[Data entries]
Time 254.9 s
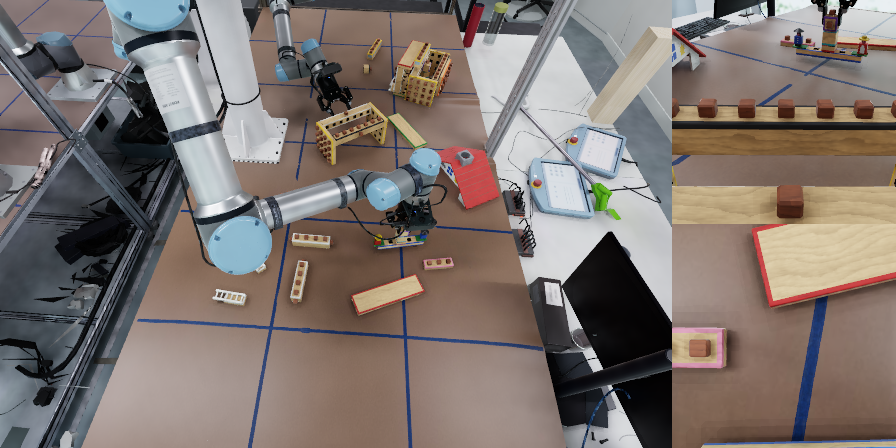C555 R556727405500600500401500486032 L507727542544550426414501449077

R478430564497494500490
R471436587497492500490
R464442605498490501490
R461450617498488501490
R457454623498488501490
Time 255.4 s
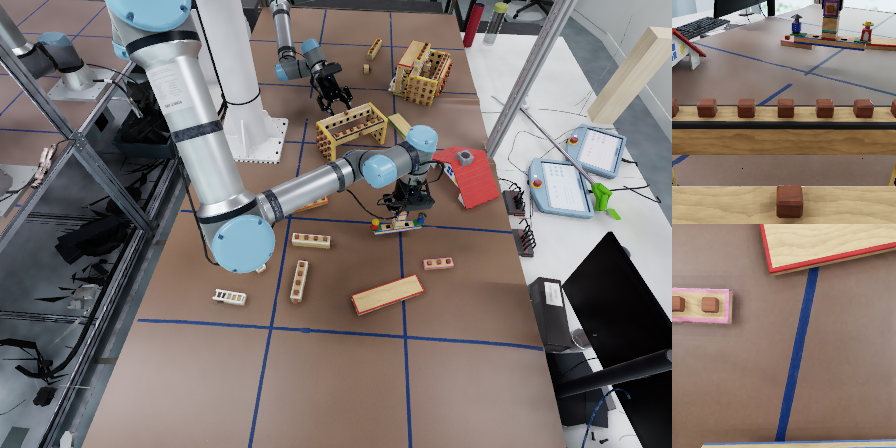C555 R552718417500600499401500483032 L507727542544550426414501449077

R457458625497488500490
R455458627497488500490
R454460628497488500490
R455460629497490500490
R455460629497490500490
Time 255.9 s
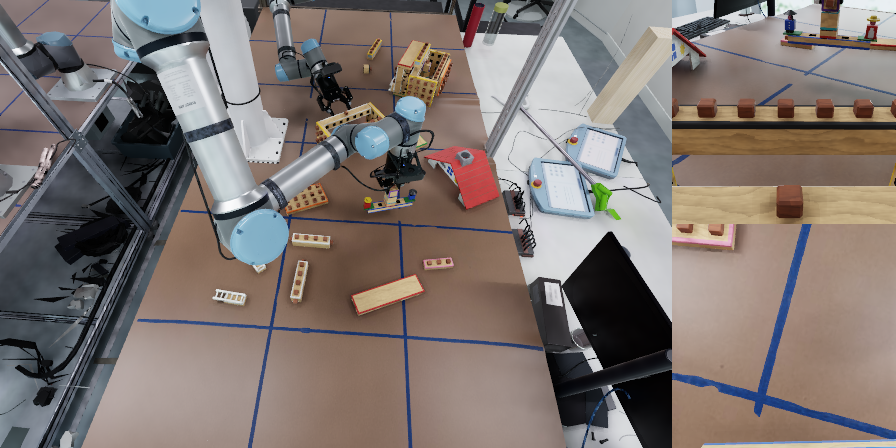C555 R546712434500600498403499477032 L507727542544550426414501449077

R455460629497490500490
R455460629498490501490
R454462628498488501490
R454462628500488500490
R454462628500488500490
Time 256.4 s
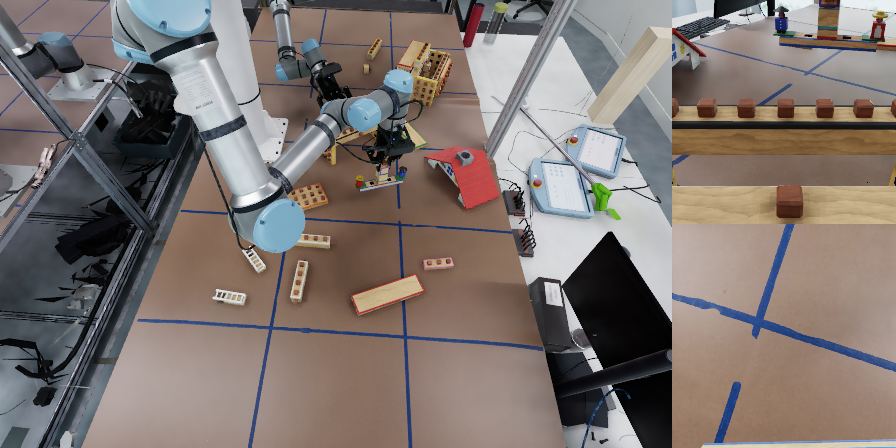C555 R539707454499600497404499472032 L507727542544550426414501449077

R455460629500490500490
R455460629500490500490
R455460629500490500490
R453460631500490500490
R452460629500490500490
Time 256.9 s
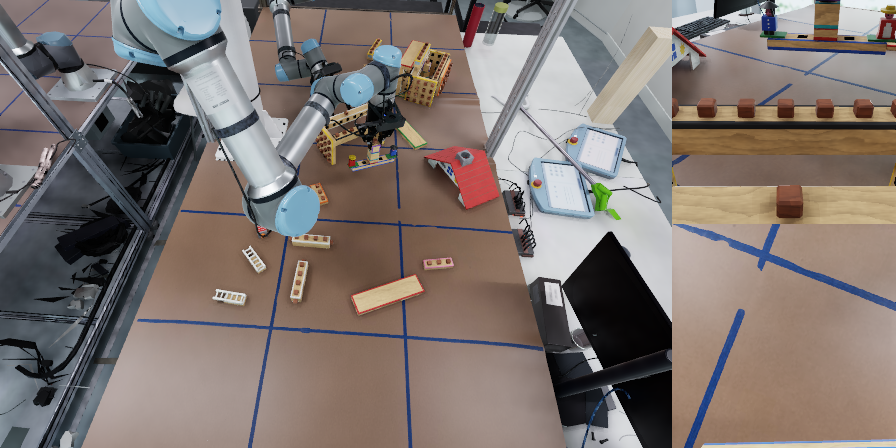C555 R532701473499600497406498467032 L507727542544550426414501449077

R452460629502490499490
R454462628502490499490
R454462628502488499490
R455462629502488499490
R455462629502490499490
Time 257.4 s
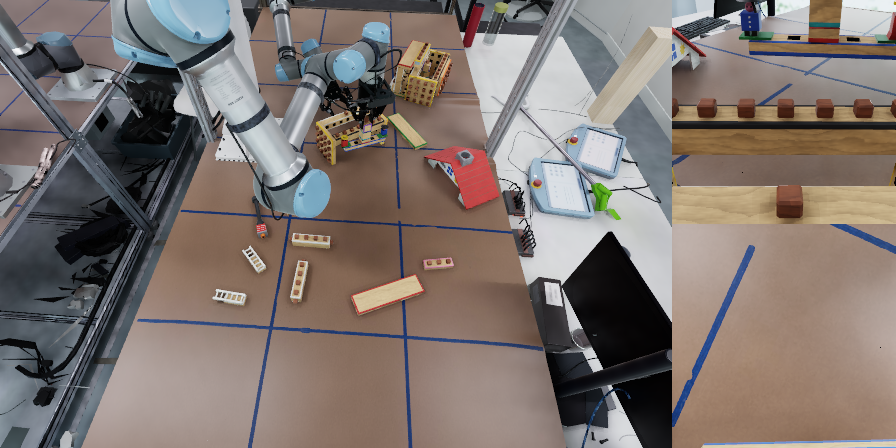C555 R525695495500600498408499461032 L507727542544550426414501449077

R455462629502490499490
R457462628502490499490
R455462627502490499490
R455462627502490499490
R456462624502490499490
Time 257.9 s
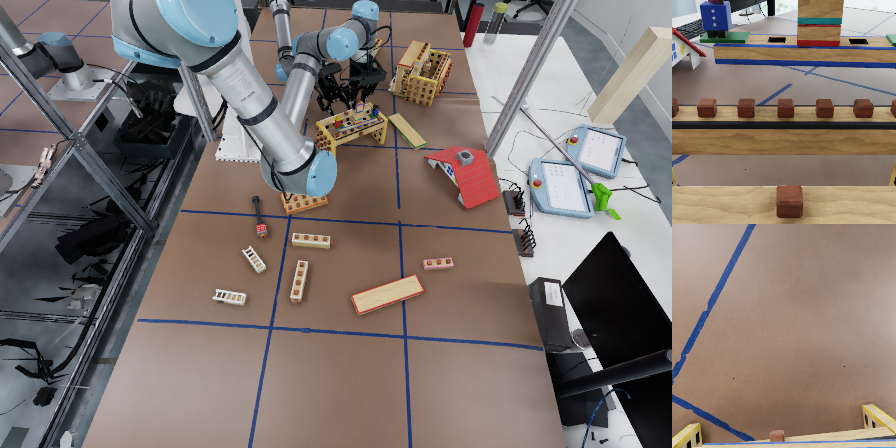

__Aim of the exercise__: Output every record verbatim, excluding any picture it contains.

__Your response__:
Time 254.9 s
C555 R556727405500600500401500486032 L507727542544550426414501449077

R478430564497494500490
R471436587497492500490
R464442605498490501490
R461450617498488501490
R457454623498488501490
Time 255.4 s
C555 R552718417500600499401500483032 L507727542544550426414501449077

R457458625497488500490
R455458627497488500490
R454460628497488500490
R455460629497490500490
R455460629497490500490
Time 255.9 s
C555 R546712434500600498403499477032 L507727542544550426414501449077

R455460629497490500490
R455460629498490501490
R454462628498488501490
R454462628500488500490
R454462628500488500490
Time 256.4 s
C555 R539707454499600497404499472032 L507727542544550426414501449077

R455460629500490500490
R455460629500490500490
R455460629500490500490
R453460631500490500490
R452460629500490500490
Time 256.9 s
C555 R532701473499600497406498467032 L507727542544550426414501449077

R452460629502490499490
R454462628502490499490
R454462628502488499490
R455462629502488499490
R455462629502490499490
Time 257.4 s
C555 R525695495500600498408499461032 L507727542544550426414501449077

R455462629502490499490
R457462628502490499490
R455462627502490499490
R455462627502490499490
R456462624502490499490
Time 257.9 s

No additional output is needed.